Upon the husband's death, the widow's right of dower becomes consummate and is a fixed and vested right of property in the nature of a chose in action, which, upon assignment then becomes a life estate. Citizens Bank & Trust Co. v. Watkins, 215 N.C. 292, 1 S.E.2d 853 (1939).

When dower is laid off and assigned to the widow, it then becomes a life estate in the property so assigned and is terminable. In this case the dower interest was never so assigned. In fact, the order of the Superior Court of Forsyth County, North Carolina, held that an actual partition could not be had without injury to the parties' interest. N.C. General Statutes, Chapter 46, § 22, provides that when "an actual partition of the land cannot be made without injury to some or all of the parties interested, the Court shall order a sale;" such is exactly what was decreed in this case, and the property sold as provided by law. Thus the widow acquired cash, which is not a terminable interest.

This problem has been considered in the Fifth, Sixth and Eighth Circuits. United States v. Hiles, 5 Cir., 318 F.2d 56 (1963); United States v. Crosby, 5 Cir., *901 257 F.2d 515 (1958); Dougherty v. United States, 6 Cir., 292 F.2d 331 (1961); United States v. Traders National Bank of Kansas City, 8 Cir., 248 F.2d 667 (1957).

Each of these cases held that the cash received by the widows qualified for the marital deduction. The Court is in agreement with these holdings.

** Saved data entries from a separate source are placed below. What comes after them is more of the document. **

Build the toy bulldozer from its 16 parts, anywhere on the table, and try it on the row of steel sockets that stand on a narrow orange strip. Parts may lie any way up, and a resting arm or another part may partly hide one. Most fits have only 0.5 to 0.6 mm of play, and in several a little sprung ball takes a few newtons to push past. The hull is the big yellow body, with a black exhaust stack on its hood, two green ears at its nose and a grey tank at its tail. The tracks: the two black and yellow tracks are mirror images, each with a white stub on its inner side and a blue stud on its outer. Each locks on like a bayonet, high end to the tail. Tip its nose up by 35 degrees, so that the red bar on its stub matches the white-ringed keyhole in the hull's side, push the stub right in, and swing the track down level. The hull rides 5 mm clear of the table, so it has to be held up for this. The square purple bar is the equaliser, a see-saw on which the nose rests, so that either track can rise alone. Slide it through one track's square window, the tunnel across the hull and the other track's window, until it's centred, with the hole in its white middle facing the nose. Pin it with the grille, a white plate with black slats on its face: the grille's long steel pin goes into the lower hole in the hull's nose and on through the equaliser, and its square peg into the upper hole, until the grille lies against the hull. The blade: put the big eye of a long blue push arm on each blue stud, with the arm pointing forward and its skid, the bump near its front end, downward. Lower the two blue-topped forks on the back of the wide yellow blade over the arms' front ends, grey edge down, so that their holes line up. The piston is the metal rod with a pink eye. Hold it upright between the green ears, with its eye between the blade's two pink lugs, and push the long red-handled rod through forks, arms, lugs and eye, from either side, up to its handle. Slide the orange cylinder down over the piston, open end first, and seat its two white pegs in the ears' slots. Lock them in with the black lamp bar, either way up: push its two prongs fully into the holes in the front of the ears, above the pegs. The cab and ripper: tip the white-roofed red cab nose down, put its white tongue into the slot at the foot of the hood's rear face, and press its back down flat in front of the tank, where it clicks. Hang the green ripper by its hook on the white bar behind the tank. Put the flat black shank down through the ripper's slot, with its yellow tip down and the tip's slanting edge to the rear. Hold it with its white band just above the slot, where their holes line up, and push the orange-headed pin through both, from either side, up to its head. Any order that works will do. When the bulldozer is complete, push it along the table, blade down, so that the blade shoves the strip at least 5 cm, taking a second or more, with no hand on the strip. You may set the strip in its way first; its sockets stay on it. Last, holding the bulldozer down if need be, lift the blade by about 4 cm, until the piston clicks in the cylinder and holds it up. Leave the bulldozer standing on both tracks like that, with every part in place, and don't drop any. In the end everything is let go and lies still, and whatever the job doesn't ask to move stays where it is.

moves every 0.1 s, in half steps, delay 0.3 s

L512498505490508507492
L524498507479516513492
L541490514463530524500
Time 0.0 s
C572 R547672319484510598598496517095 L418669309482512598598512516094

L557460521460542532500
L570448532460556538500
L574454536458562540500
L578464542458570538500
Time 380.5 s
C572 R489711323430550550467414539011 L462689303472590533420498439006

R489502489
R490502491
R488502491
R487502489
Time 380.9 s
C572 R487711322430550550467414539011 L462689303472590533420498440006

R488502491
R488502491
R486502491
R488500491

The words of the Virginia and North Carolina statutes in regard to partition of land and commutation of the life interest involved differ in wording. § 64-38.1, Code of Virginia, 1950, provides that dower may be commuted if dower cannot be "conveniently" laid off. N.C. General Statutes, Chapter 46, § 22, provided that the land can be partitioned when actual partition of lands cannot be made "without injury" to some or all the parties. The Court is of the opinion that the terms "convenient" and "without injury" in essence have the same meaning. To give them different meanings so as to make the application of 26 U.S.C.A. § 2056 differ as to commuted dower in Virginia and North Carolina would do violence to the intended purpose of the law.

As the court in United States v. Crosby, supra, 257 F.2d at page 518 said in referring to 26 U.S.C.A. § 2056,

 
"The purpose of the provision was to extend to married taxpayers in common law states the advantages of residents of community property jurisdictions by permitting a surviving spouse to acquire, free from the estate tax exaction, one-half of what is referred to as the adjusted gross estate of the deceased spouse. * *
 
"The provisions of the Internal Revenue Code applicable to the facts of this case should be liberally construed and applied to carry out and give effect to the purposes of their enactment. * * * This rule is especially applicable, where, as here, the purpose of a provision in a taxing statute is to secure equality in the treatment of taxpayers."

Even though both North Carolina and Virginia are common law states, the provision should be applied uniformly where the intent and meaning of two state statutes are essentially the same with only different wording.

The Court must, therefore, hold that the plaintiff be allowed a deduction for estate tax purposes of the payment made to Della O. Kiser for the commuted value of her dower right, but the Court denies the deduction of the widow's year's allowance.

An order will be entered accordingly.